Esophagus to Small Intestine
Clin Gastroenterol Hepatol. 2023;21(12):3041–50.e3
Epidemiologic burden and projections for eosinophilic esophagitis-associated emergency department visits in the United States: 2009–2030
Background and aims: Patients with poorly controlled eosinophilic esophagitis (EoE) may require unplanned emergency department (ED) visits for the management of dysphagia or food impactions. The authors evaluated the epidemiologic burden of EoE on ED utilization in the United States.
Methods: Data from the US Nationwide Emergency Department Sample were used to estimate weighted annual EoE-associated ED visits from 2009 to 2019. Temporal trends in population-adjusted rates of EoE visits were assessed using joinpoint regression. Autoregressive integrated moving average models were used to project EoE-associated ED visits to 2030. The authors also evaluated endoscopic utilization, requirement for hospitalization, and ED-related charges in patients with EoE presenting to the ED.

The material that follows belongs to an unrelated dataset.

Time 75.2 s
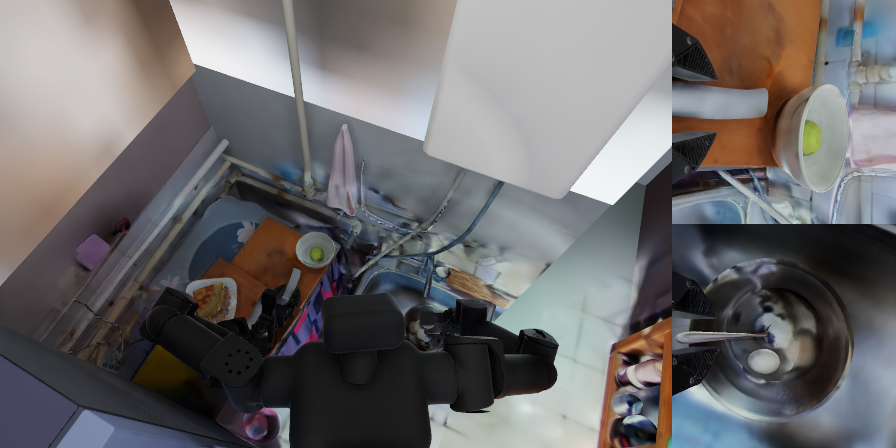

Results: A total of 11,125 unweighted (49,507 weighted) ED visits for EoE were included (69.0% male; mean age, 32.4 years). The annual volume of EoE-associated ED visits increased from 2934 (95% confidence interval [CI]: 2437–3431) in 2009 to 8765 (95% CI: 7514–10,015) in 2019, and is projected to reach 15,445 (95% prediction interval: 14,672–16,218) by 2030. From 2009 to 2019, the number of EoE-associated ED visits increased by an average of 11.5% per year (95% CI: 10.3–12.7%). The proportion of patients admitted to the hospital from the ED decreased from 25.6% in 2009 to 2011 to 14.0% in 2017 to 2019. Half of EoE patients presenting to the ED required an endoscopy, and nearly 40% required an esophageal foreign body removal. Total mean inflation-adjusted charges for an EoE-associated ED visit were 9025 US dollars in 2019.
Conclusions: The volume of eosinophilic esophagitis (EoE)-associated emergency department visits tripled between 2009 and 2019 and is projected to further double by 2030. This represents a substantial burden of unanticipated health care resource utilization and highlights a potential opportunity to optimize outpatient EoE care.